One successful and much-discussed replication is the late U.S. Politwoops, a transparency project documenting politicians’ deleted tweets, which was based on a project first launched in the Netherlands in 2010. The service recently made headlines after Twitter pulled its API access for violating terms of service. However, other iterations of Politwoops continue to run smoothly in 30 other countries.

The first project replicated as part of DataLook’s marathon was a Twitter bot that automatically posts information about animals up for adoption at local shelters. The person behind it, Slack user justnisdead, says that future replications would only take 15-30 minutes per bot.

DataLook’s goal for the marathon is to demonstrate the impact that replication can have in just 10 weeks, and then to challenge the TEDx judges to imagine what they could accomplish if the marathon was extended to a year or more.

DataLook (originally Data for Good, until they found that name was already a registered trademark in the U.S.) was built during a startup weekend in Germany last year. It was always meant to be a home for replicable data for good projects, however in the year since Pfaff has found that the user base is really too small for a robust upvote/downvote-style site. There just isn’t enough traffic.

(He speculated this might be because many of the major players in the civic tech scene—Code for America, for example—are hosting many of these conversations in private or semi-private/branded spaces, and that others are spread out on various platforms like Reddit and DataTau.)

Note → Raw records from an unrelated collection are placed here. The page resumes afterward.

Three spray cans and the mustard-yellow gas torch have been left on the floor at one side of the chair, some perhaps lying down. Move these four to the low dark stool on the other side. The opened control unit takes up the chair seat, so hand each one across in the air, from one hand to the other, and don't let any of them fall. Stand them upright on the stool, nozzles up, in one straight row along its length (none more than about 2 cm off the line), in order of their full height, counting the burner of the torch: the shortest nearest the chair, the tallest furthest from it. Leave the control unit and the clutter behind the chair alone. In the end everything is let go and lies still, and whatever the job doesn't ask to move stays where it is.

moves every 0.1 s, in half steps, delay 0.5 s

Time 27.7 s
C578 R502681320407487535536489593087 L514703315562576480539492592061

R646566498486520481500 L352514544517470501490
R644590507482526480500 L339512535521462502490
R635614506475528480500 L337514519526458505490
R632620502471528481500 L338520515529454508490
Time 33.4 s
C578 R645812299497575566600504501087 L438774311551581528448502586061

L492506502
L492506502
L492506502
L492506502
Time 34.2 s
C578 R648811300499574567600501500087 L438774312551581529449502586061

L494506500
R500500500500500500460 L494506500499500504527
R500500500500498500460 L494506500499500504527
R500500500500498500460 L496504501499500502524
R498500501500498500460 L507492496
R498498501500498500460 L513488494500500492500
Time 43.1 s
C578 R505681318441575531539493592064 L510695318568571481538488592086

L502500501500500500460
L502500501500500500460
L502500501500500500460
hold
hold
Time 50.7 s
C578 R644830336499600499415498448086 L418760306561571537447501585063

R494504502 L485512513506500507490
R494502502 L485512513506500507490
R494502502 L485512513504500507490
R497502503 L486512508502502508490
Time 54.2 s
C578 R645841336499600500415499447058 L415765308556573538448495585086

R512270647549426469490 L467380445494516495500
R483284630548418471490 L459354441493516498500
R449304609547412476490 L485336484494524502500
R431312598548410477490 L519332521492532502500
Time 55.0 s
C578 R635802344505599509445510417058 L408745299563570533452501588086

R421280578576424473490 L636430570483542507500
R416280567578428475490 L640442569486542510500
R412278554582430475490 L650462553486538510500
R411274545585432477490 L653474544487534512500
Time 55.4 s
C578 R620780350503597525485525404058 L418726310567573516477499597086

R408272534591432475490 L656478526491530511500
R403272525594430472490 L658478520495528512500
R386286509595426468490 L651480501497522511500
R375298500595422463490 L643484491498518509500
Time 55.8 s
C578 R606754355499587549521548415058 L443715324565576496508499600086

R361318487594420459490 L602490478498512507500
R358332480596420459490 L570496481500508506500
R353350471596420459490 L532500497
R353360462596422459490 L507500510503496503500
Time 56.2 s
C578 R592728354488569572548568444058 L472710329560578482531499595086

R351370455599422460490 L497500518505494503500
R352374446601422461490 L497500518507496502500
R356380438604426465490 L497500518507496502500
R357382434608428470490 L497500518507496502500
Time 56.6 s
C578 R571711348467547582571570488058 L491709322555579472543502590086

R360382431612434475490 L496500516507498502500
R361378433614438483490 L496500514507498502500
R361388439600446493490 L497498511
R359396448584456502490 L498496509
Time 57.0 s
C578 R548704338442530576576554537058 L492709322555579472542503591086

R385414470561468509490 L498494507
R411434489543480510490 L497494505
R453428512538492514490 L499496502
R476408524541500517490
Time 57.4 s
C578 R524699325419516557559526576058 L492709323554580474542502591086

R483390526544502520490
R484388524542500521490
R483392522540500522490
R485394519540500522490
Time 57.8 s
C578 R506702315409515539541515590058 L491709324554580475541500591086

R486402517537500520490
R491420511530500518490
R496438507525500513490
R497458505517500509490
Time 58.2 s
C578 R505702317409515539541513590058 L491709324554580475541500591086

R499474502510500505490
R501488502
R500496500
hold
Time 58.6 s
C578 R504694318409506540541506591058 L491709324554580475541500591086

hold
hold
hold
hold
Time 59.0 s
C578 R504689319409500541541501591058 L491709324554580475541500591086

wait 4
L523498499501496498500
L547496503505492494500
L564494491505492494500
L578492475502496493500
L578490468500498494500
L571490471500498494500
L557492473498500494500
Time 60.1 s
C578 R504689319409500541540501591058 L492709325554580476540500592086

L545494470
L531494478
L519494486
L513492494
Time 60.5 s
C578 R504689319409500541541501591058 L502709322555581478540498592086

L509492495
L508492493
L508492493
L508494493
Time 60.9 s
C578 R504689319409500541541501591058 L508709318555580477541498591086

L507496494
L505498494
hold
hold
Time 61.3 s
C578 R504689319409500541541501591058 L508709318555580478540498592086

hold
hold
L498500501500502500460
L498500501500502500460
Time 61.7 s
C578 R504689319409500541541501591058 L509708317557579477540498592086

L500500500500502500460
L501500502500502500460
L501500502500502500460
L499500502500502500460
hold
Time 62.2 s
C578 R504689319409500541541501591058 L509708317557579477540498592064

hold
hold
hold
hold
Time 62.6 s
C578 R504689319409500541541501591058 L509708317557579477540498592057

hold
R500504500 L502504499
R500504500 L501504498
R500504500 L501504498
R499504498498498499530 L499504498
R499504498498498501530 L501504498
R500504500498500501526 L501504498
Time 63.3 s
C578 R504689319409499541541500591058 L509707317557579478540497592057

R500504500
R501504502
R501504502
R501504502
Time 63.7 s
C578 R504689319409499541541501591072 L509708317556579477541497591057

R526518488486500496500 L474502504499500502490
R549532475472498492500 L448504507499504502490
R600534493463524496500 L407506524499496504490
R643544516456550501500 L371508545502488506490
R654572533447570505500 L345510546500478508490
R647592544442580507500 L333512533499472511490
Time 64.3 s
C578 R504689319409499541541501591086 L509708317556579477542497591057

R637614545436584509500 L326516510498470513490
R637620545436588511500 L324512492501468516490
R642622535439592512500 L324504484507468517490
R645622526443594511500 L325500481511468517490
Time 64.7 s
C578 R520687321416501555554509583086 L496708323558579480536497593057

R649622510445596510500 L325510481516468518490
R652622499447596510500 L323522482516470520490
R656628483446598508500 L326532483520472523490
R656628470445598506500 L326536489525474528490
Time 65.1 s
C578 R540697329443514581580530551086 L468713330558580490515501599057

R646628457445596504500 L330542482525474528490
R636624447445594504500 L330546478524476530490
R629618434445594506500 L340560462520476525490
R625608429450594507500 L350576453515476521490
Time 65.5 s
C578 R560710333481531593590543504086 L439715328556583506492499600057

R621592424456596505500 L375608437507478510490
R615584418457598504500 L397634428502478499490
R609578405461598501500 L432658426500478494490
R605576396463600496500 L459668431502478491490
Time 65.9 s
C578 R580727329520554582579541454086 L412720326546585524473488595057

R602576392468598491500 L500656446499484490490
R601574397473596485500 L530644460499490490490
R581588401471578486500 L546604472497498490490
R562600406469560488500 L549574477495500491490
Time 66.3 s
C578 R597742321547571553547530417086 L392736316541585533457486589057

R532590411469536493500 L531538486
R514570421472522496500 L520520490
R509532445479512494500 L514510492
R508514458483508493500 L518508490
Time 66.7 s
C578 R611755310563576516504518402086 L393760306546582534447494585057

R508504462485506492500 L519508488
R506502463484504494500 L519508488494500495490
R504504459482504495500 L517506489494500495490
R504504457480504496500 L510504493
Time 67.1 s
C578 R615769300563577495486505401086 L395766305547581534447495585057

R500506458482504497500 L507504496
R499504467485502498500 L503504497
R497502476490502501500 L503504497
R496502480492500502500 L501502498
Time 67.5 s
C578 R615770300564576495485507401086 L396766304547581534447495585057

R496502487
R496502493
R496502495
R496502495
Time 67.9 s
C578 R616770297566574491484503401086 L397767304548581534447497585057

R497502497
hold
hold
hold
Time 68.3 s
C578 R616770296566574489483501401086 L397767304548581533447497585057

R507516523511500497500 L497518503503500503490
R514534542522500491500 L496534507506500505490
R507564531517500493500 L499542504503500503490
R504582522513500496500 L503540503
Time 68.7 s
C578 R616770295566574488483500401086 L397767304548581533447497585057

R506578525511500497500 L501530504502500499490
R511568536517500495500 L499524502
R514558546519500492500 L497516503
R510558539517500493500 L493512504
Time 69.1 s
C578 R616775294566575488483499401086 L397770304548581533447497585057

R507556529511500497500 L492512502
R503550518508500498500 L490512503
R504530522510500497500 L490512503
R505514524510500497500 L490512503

And yet Pfaff and his DataLook colleagues know many of the projects on the site are worth replicating. “A month ago,” Pfaff says, “we went through our complete database and discussed which [projects] are really cool and which are reusable…[which solve] generic problems that appear in every city around the world and at the same time the code is open source.” These are the projects they pulled out for a shortlist, and are actively encouraging data scientists to replicate during the marathon. The shortlist of projects includes Councilmatic; FixMyStreet; a food inspection forecasting app; Link-SF, a resource for homeless and low-income city residents; and more.

DataLook has asked encouraging interested parties to join an open Slack channel and find the projects that most interest them and connect with likeminded people. There are currently twenty or so members of the general DataLook channel.

Pfaff makes clear that the end of the marathon is not meant to be the end of replicating projects, but that the purpose of the marathon is “to see what is possible within a given timeframe.”

“And then we can see what happens next,” he adds.